Answer Key β€” Question 2​

Answer: B

The browser warning indicates that the certificate presented to the client is not trusted. In Azure Front Door, when certificateType is CustomerCertificate, it's the operator's responsibility to provision a valid certificate issued by a public CA in the associated Key Vault. If the certificate wasn't properly provisioned or is self-signed, Front Door will present this invalid certificate to clients.

Option A is a common misconception: the origin minimumTlsVersion governs the connection between Front Door and backend, not between Front Door and client. Option C confuses the behavior of certificateNameCheck on the origin, which controls backend certificate validation by Front Door, not what's presented to the client. Option D reverses the logic: TLS 1.2 as minimum version is more restrictive, doesn't prevent TLS 1.3, and doesn't cause certificate warnings.


Answer Key β€” Question 3​

Answer: False

In Application Gateway with end-to-end TLS, self-signed certificates are supported on backends. What the gateway requires in this case is that the public key (or root certificate, depending on SKU) of the backend certificate be added to the backend HTTP configuration as authentication certificate (Standard/WAF SKU) or trusted root certificate (v2 SKU). This allows the gateway to validate the backend even with self-signed certificates, without requiring public CA issuance. Requiring public CA for backends would be impractical in internal environments where private certificates are the norm.


Answer Key β€” Question 4​

Answer: C

This is a subtle logic error. When the Negotiate client certificate option is not enabled in APIM, the gateway doesn't request the client certificate during the TLS handshake. As a consequence, context.Request.Certificate is never null in this state; it simply doesn't exist as a populated object, and the policy expression evaluates in a way that the == null condition doesn't trigger the 401 return as expected by the engineer.

Option B describes the opposite symptom: if Certificate were always null, the policy would block all requests, not approve them. Option A is incorrect because choose is fully supported in inbound. Option D describes a limitation that doesn't exist: internal virtual network mode doesn't prevent client certificate inspection.
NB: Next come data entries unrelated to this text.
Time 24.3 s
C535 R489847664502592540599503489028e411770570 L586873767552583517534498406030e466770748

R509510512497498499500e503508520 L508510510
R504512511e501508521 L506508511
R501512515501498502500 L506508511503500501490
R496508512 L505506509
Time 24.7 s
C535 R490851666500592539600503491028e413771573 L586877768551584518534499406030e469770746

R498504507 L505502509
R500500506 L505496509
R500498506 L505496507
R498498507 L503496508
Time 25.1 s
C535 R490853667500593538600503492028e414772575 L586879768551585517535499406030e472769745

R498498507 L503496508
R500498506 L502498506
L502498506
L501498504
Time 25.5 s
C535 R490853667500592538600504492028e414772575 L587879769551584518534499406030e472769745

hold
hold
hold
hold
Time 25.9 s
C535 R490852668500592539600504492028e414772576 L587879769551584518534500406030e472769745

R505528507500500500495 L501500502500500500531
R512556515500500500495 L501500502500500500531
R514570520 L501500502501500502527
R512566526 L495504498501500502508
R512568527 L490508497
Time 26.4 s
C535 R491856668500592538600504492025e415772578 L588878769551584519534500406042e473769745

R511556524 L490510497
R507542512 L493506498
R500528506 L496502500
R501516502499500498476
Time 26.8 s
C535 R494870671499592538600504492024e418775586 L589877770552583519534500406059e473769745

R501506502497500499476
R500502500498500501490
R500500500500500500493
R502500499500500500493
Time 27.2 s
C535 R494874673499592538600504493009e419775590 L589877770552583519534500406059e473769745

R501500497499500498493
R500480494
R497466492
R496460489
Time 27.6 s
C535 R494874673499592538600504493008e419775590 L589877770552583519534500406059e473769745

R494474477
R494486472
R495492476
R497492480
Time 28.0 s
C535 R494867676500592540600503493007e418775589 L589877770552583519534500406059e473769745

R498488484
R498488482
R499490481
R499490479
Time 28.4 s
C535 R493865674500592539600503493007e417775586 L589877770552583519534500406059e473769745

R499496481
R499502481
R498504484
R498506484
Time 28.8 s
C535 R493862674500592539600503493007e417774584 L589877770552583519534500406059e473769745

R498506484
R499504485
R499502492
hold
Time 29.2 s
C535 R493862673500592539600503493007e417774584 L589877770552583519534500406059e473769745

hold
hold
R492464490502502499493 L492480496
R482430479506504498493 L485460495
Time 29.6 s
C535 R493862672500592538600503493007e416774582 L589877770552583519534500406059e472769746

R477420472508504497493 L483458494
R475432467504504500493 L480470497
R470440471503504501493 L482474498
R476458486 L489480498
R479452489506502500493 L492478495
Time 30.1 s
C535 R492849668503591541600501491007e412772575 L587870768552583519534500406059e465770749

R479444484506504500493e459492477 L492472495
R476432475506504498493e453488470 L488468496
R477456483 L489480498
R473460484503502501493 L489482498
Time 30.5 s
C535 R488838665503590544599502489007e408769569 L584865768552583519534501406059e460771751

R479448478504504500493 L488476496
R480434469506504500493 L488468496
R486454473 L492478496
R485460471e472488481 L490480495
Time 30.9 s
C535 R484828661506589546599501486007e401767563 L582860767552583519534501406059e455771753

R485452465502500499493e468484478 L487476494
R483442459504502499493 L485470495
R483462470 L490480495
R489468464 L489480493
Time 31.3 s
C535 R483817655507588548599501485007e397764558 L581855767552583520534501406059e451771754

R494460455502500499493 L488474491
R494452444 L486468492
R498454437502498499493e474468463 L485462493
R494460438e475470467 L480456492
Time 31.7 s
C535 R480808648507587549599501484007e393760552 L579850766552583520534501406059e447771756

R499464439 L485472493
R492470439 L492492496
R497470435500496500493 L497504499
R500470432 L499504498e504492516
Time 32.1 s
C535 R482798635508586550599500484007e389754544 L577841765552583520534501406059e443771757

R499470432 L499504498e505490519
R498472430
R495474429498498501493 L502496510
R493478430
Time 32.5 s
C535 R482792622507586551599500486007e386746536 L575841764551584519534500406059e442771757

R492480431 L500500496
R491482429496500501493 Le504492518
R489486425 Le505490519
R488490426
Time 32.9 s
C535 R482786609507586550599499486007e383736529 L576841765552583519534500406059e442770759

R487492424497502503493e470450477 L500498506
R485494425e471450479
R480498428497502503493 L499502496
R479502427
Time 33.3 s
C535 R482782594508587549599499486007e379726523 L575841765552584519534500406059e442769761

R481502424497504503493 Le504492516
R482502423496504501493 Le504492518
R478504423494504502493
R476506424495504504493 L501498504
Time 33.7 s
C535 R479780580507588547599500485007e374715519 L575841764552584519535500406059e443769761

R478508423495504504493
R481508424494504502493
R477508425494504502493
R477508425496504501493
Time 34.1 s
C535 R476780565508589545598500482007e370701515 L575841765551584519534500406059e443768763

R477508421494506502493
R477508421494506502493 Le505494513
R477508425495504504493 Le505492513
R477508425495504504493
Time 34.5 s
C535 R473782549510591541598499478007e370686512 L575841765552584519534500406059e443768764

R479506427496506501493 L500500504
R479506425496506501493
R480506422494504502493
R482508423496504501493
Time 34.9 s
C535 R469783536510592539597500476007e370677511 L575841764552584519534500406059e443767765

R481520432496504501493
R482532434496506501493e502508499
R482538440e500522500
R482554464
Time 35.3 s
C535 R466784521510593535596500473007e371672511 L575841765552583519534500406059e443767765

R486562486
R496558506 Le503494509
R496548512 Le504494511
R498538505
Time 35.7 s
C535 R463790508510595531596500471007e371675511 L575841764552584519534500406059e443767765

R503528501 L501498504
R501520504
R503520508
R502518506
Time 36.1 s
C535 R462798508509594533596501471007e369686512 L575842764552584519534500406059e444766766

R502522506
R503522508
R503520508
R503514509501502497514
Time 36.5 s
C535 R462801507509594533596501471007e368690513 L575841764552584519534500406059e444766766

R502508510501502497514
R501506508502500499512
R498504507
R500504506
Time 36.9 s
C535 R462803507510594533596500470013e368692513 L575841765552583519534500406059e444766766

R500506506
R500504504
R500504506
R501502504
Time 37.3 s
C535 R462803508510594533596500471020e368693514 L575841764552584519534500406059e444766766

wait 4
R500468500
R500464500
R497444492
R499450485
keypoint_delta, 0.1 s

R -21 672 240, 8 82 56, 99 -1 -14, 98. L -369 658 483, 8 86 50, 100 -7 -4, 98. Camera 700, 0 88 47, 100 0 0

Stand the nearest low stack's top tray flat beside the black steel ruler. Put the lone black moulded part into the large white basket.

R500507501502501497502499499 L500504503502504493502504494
Answer Key β€” Question 5​

Answer: B

The custom SSL policy of Application Gateway governs exclusively the connection between client and gateway, i.e., the ingress layer. The connection between gateway and backend is controlled by the backend HTTP settings (Backend HTTP Settings), where you define whether TLS is enabled, which minimum version to accept, and whether the backend certificate should be validated. These two layers are independent and configured separately.

Option A is false: the custom SSL policy is enforced without fallback; disabled versions are rejected. Option C is the most common misconception, representing confusion between the two TLS layers in Application Gateway. Option D extrapolates the gateway policy scope to backends, which doesn't occur; backends are independent resources with their own TLS configuration.